Wednesday, February 20, 2008

Away From Carleton

I'm taking a swing through the University of Virginia from Thursday through Saturday. My computer will tag along, but I have a pretty full schedule while I'm there, so if I don't communicate, see you next week!

Don't You Get It?

I think this is every blogger's life. I know it's mine.

Professor Congressman

Eugene Volokh reports that two law professors are either contemplating or participating in Congressional runs. First, the cool one, Stanford's Larry Lessig, who's filed an exploratory committee to possibly go for the late Rep. Tom Lantos' (D-CA) seat in California. You can see his introductory video here. Normally, I'd be skeptical of an outsider like Lessig's chances in a district where one has to think there are many, many well-entrenched Democrats looking for a promotion, but as Paul Gowder notes, this is Silicon Valley, where Lessig's status is somewhere between icon and demi-god. So he's got a shot.

The second candidate is Rutgers' Michael Livingston, who has announced his Republican candidacy to try and knock off Philadelphia Democratic Rep. Chaka Fattah. I only know Livingston from his blistering attack on affirmative action hiring at his law school -- an attack that seems to be compromised by the fact that the at least some of those minority faculty seem more qualified than he is. Oops. I also love his instincts in decrying the reduced "civility" in his department, which is due apparently to affirmative action, and not to his own screed against the qualifications of a huge chunk of his co-professors.

Anyway, Fattah's district is one of the most heavily Democratic in the country, so Livingston should be returning to his minority-dominated offices soon enough. And Lessig's election to the Congress would represent a major boon to the institution, which could use someone with his expertise on issues of copyright and intellectual property.

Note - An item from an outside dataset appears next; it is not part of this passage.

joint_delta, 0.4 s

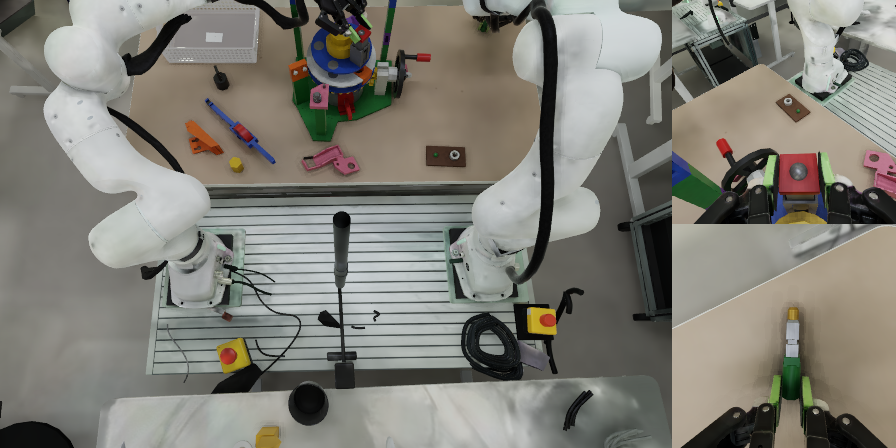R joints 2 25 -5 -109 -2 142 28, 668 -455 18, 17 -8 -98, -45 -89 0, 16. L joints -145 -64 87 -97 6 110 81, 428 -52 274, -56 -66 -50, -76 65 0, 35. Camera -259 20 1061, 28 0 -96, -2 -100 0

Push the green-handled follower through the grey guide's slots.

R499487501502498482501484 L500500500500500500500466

Tuesday, February 19, 2008

Where Did All The Nationalism Go?

Scott at LGM provides a quote from the first Justice Harlan's dissent in the Civil Rights Cases:
With all respect for the opinion of others, I insist that the national legislature may, without transcending the limits of the Constitution, do for human liberty and the fundamental rights of American citizenship what it did, with the sanction of this court, for the protection of slavery and the rights of the masters of fugitive slaves. If fugitive slave laws, providing modes and prescribing penalties whereby the master could seize and recover his fugitive slave, were legitimate exercises of an implied power to protect and enforce a right recognized by the Constitution, why shall the hands of Congress be tied so that -- under an express power, by appropriate legislation, to enforce a constitutional provision granting citizenship -- it may not, by means of direct legislation, bring the whole power of this nation to bear upon States and their officers and upon such individuals and corporations exercising public functions as assume to abridge, impair, or deny rights confessedly secured by the supreme law of the land?

Scott goes on to point out that "federalism" claims, outside a narrow swath of academics, have always been mere facades for substantive state interests and are thrown away at the drop of a hat when the national government is doing something the "federalists" like. Fugitive Slave Act on the table? National power! Civil Rights Act? But what about states rights? Oh boo hoo.

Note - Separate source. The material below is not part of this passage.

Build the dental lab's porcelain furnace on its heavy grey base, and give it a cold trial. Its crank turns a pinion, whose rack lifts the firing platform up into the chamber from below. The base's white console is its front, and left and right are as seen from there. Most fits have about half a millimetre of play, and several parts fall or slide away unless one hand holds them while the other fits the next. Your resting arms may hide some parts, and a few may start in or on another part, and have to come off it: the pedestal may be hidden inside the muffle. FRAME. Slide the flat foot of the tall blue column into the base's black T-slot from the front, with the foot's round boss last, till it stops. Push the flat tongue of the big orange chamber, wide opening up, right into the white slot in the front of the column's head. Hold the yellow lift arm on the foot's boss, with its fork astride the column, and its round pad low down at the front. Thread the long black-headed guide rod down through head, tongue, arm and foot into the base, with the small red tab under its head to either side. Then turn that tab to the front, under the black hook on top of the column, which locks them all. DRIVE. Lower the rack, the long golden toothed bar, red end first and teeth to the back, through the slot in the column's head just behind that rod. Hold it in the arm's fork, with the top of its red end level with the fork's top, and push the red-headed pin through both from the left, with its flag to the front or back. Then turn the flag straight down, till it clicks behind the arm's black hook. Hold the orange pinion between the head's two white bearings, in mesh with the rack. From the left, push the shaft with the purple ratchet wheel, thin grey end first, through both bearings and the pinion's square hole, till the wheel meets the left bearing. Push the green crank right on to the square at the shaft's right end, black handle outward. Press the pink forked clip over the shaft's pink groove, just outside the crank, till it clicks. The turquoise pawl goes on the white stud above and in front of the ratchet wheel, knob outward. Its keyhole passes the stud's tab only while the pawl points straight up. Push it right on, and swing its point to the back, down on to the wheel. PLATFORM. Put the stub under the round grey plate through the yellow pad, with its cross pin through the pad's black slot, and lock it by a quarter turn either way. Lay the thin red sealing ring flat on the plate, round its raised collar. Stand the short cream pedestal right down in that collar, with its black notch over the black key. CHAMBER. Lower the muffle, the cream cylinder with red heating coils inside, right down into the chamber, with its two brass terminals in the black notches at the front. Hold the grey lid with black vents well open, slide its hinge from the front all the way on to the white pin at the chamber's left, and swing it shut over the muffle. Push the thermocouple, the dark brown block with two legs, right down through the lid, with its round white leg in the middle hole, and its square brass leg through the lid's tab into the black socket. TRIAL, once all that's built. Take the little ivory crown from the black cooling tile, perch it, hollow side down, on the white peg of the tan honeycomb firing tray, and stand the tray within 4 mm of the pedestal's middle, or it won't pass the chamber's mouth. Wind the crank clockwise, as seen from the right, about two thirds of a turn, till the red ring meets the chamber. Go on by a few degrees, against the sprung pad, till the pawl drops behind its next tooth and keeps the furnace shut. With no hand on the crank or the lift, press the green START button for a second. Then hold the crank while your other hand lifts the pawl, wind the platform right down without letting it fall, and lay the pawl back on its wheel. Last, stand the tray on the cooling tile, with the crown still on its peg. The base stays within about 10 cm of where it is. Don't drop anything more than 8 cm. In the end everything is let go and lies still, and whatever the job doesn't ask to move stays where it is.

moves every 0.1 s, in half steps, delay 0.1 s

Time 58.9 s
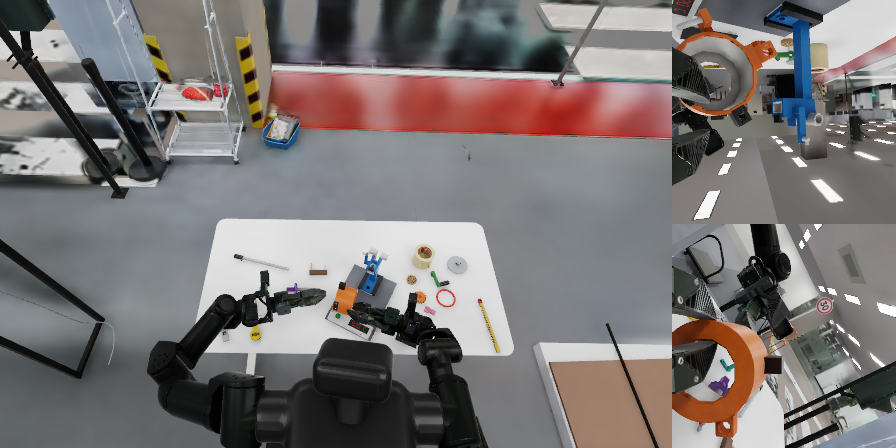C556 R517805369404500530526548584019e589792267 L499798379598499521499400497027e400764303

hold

Incidentally, while I give Harlan credit for his dissent here, he's still no hero.

Sunday, February 17, 2008

Why Say Sorry?

One of the typical arguments trotted out against official apologies for historical atrocities (slavery, genocide, apartheid, etc.) is that "we" (that is, the folks still alive) weren't the ones who did the wrong. Indeed, often times we're not even descended from the wrongdoers. So why should we say we're sorry?

In his discussion about Australia's upcoming apology for "the lost generation" (where Aboriginal children were forcibly taken from their families on the grounds that the Aborigines were going to die out soon anyway), John Quiggin flagged the best response to that argument I've heard yet, from Raimond Gaita's book A Common Humanity. Simply put, "any moral position allowing pride in the achievements of our forebears and our community necessarily entails shame in their failings."

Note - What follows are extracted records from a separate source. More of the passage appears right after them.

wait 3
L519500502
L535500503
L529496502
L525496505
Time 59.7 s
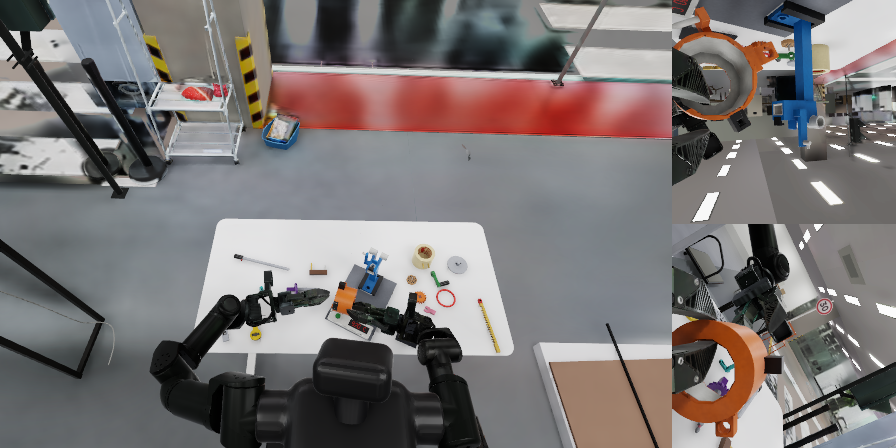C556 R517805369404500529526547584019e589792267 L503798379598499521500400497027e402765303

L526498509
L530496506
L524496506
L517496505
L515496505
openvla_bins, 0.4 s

So, if I express pride in America's fight for freedom in WWII, or the emancipation proclamation, or the development of democratic political theory as part of my identity as an "American", then I similarly as part of that identity must express shame for the genocide of Native Americans, the enslavement of Black Africans, and the other myriad failings of American society. They're part and parcel of the same commitment I have as a member of this community. But too many people want the sweet without any of the sour.